Additionally, it may be worth noting the implications of the Marriage (Same Sex Couples) Bill for trans people, as it plays out in the context of the Gender Recognition Act.

Under the existing rules, a married couple are required to divorce before a Gender Recognition Certificate is issued. After that, the couple would be at liberty to enter into a civil partnership. The proposed changes appear to allow a marriage to be converted first, which may perhaps not be the optimum solution (there has been talk of conversion and issuing a GRC being a single process).

Note also that the partner applying for a GRC requires the consent of their spouse to obtain the GRC and stay married. Also, there is no provision for those married couples who were required to divorce and enter into a CP to have their original marriages restored.

Philippa Willitts // Posted 5 February 2013 at 1:34 pm

Thanks Helen, Sarah Brown has also written more about this here.

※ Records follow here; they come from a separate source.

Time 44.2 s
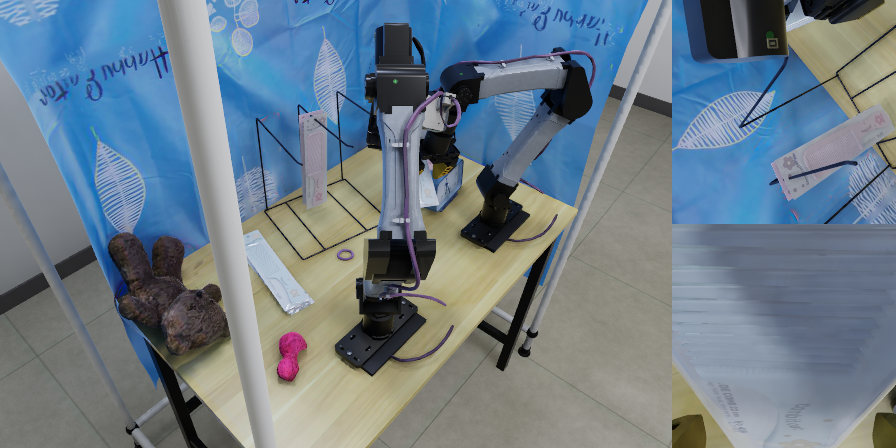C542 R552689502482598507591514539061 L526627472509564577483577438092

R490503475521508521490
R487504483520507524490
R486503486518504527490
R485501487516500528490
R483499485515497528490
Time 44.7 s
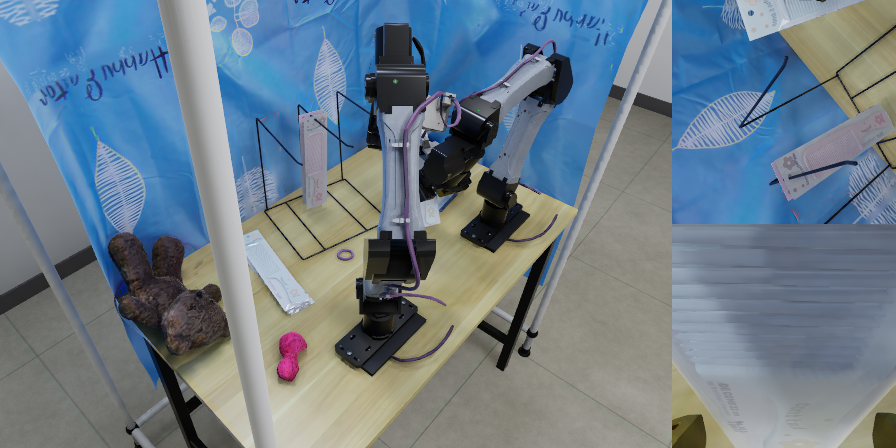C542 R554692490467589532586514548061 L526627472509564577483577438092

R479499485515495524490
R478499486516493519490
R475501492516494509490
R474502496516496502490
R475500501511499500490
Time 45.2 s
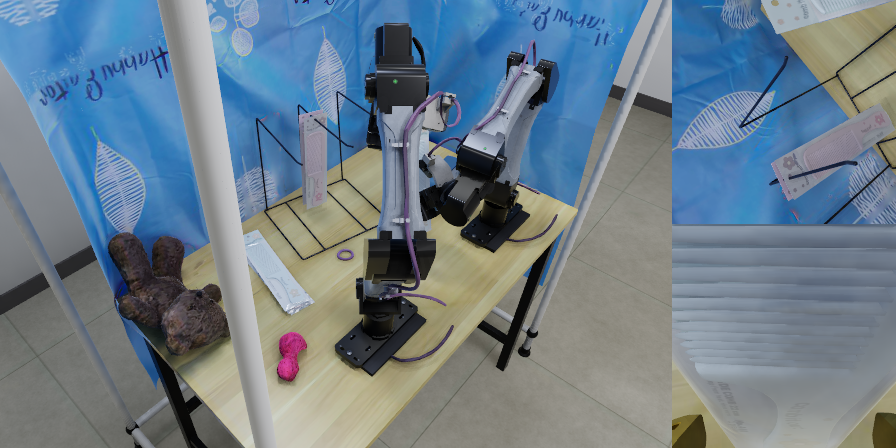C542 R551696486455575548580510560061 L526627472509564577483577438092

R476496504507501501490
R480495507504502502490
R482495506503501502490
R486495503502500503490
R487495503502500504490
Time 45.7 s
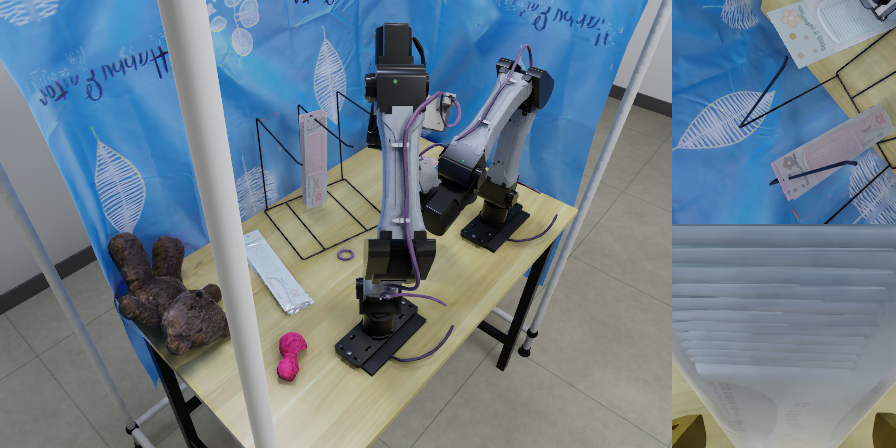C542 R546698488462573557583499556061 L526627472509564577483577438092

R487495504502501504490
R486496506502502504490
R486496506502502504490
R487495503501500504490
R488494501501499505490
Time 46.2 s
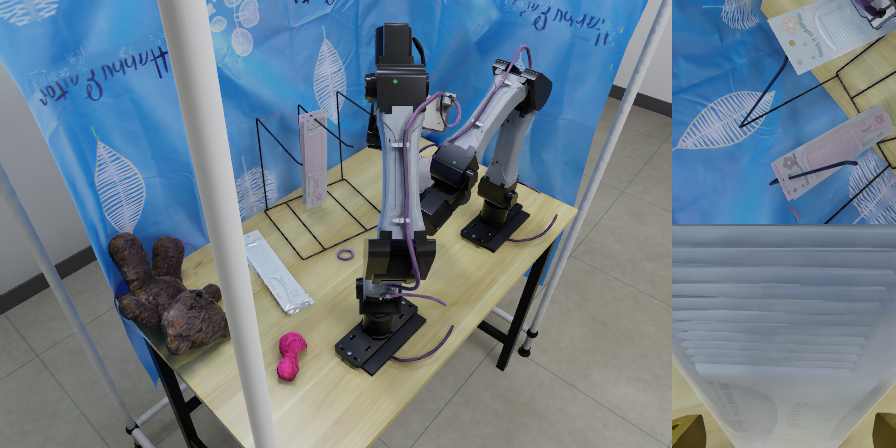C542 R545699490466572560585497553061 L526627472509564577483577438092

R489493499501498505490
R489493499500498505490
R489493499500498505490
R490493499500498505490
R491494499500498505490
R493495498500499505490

sianmarie // Posted 5 February 2013 at 2:33 pm

well said!

My mum has been with her partner since my parents broke up when I was 4. She told me the other day that all the very blatant and open homophobia on the news in the run up to today’s vote had made her really depressed and ‘like a second class citizen’. It makes me so so sad that some people are determined to make my mum feel that way. It’s not ok! As you say, if you oppose equal marriage because you don’t believe gay people should have equal rights, you’re homophobic.

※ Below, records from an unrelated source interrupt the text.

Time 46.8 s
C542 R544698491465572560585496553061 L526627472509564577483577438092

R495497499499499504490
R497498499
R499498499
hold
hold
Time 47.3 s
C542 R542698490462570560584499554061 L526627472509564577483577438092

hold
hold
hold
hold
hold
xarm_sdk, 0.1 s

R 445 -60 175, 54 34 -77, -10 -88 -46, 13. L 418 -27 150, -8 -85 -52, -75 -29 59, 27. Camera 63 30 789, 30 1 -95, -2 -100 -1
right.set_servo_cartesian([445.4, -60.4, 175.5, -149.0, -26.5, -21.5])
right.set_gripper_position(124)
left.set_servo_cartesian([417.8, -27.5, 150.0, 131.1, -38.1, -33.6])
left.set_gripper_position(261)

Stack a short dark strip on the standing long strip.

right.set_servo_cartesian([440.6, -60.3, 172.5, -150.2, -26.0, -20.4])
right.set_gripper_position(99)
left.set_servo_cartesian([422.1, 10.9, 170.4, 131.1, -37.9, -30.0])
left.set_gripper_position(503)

Thank you for writing this. I hope we are all celebrating equal marriage by the end of the day! Whatever our views on marriage as an institution it is wrong that whilst it exists, people who want to get married are excluded.


Cycleboy // Posted 5 February 2013 at 3:12 pm

I am not a historian of marriage, but I am interested in it and have heard a number of statements that would call some arguments into question:

At one time (and place) marriage had little to do with love and everything to do with the raising of children which could either be for the passing on of wealth or to care for you in old age.

Until around the 11th century, the church in Europe had little or no interest in getting involved in marriage, which were purely societal ceremonies.

Now, these may be incorrect, I’ve not done any independent study into the history myself, but it seems pretty clear that marriage has changed radically over the millennia. So, why do some folk get so upset about change now?